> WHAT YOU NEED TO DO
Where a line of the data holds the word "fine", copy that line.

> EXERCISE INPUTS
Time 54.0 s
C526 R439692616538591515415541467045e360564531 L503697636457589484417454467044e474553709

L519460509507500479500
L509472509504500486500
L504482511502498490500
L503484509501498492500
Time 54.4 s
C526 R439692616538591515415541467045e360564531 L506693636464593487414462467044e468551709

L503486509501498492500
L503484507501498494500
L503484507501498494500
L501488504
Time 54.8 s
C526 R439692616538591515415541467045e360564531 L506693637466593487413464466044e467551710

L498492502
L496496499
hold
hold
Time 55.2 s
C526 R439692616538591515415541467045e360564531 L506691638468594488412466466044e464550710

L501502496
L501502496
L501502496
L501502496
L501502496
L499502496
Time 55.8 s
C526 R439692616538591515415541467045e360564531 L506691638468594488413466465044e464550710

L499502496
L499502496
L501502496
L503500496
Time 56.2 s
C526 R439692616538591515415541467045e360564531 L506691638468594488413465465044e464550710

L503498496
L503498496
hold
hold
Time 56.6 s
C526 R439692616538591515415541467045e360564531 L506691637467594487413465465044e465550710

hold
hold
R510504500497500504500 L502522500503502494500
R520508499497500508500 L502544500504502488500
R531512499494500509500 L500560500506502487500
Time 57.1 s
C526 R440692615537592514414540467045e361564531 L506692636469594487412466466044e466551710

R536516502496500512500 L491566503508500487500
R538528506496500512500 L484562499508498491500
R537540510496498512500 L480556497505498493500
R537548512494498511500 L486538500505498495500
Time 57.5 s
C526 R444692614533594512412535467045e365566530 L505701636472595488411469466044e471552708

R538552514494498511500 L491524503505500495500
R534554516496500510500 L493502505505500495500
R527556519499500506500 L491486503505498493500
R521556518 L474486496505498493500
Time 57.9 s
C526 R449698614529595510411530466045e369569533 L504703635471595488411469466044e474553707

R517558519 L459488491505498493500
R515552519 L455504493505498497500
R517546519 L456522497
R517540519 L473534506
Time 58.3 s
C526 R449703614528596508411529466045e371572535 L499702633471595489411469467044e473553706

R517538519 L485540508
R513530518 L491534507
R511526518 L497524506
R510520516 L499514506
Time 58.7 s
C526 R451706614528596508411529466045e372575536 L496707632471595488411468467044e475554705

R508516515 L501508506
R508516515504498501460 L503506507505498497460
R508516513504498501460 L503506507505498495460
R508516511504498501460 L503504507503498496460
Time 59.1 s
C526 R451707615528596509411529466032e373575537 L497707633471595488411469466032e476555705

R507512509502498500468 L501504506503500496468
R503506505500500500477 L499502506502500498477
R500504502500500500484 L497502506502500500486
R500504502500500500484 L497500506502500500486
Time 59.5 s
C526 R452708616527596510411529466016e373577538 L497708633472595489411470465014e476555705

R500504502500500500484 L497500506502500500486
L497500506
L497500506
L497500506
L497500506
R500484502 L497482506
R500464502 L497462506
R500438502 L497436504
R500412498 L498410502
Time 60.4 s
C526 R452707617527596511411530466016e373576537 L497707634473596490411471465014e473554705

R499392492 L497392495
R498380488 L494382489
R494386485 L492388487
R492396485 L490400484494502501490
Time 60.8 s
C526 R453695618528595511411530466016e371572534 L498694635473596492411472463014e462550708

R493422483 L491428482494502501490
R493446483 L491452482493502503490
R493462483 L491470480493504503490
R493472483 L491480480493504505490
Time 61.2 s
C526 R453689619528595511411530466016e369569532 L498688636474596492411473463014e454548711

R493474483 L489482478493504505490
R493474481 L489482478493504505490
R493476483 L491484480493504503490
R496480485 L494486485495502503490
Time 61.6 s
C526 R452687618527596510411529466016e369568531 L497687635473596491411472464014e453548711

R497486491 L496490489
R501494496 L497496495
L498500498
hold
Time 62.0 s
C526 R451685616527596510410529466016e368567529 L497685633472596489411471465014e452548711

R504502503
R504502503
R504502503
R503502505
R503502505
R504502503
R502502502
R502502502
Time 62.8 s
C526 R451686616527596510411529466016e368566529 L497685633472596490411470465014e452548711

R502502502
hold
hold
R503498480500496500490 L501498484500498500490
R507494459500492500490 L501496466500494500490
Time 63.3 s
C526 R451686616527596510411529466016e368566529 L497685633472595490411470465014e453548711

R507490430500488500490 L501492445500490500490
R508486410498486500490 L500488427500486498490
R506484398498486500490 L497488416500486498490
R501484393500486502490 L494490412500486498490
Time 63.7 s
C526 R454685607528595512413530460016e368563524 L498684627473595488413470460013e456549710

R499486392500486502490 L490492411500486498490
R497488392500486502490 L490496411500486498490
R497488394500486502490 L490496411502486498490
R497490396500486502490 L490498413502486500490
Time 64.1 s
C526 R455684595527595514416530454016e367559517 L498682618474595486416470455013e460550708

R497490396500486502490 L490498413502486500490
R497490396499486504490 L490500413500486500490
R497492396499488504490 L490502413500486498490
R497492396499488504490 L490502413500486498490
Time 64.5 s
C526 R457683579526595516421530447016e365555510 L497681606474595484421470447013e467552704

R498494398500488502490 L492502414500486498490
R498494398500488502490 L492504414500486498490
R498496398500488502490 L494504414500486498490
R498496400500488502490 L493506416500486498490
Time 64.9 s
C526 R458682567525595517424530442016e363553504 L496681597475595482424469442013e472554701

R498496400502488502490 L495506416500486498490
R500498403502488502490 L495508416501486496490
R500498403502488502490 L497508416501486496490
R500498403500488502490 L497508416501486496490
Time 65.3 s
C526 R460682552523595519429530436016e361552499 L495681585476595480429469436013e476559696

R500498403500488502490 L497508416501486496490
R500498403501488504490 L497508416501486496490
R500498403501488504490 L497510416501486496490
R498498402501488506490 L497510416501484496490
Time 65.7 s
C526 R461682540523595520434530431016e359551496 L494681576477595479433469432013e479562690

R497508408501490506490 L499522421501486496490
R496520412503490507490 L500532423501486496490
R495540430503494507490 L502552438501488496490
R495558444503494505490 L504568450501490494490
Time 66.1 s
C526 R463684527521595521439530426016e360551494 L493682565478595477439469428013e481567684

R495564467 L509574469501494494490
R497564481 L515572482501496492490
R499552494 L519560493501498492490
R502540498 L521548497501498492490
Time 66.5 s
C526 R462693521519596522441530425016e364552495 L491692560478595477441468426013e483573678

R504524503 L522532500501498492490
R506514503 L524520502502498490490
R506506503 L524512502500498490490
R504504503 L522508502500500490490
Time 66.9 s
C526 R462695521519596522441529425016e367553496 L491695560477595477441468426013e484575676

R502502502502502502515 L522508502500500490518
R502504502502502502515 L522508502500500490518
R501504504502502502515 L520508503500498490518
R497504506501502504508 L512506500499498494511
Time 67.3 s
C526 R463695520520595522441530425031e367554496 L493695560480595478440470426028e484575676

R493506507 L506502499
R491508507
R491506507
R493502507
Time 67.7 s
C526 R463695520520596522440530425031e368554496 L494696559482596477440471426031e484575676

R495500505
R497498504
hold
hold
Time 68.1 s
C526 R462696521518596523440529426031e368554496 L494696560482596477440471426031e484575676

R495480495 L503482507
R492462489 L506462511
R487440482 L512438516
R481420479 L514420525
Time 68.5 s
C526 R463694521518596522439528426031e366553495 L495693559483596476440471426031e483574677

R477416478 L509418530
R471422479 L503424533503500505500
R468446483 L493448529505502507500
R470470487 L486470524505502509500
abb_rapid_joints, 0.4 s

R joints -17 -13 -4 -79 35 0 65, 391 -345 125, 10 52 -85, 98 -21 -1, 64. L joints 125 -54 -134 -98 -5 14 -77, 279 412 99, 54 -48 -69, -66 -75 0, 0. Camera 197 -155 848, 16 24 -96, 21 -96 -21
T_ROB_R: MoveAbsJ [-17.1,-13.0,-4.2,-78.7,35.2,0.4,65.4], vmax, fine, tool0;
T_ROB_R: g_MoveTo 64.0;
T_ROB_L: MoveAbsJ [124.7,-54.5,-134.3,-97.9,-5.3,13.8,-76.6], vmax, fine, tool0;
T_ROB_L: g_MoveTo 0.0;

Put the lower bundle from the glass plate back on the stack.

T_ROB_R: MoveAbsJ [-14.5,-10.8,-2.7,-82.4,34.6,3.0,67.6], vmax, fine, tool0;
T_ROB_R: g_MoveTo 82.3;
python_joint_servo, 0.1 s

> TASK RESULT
T_ROB_R: MoveAbsJ [-17.1,-13.0,-4.2,-78.7,35.2,0.4,65.4], vmax, fine, tool0;
T_ROB_L: MoveAbsJ [124.7,-54.5,-134.3,-97.9,-5.3,13.8,-76.6], vmax, fine, tool0;
T_ROB_R: MoveAbsJ [-14.5,-10.8,-2.7,-82.4,34.6,3.0,67.6], vmax, fine, tool0;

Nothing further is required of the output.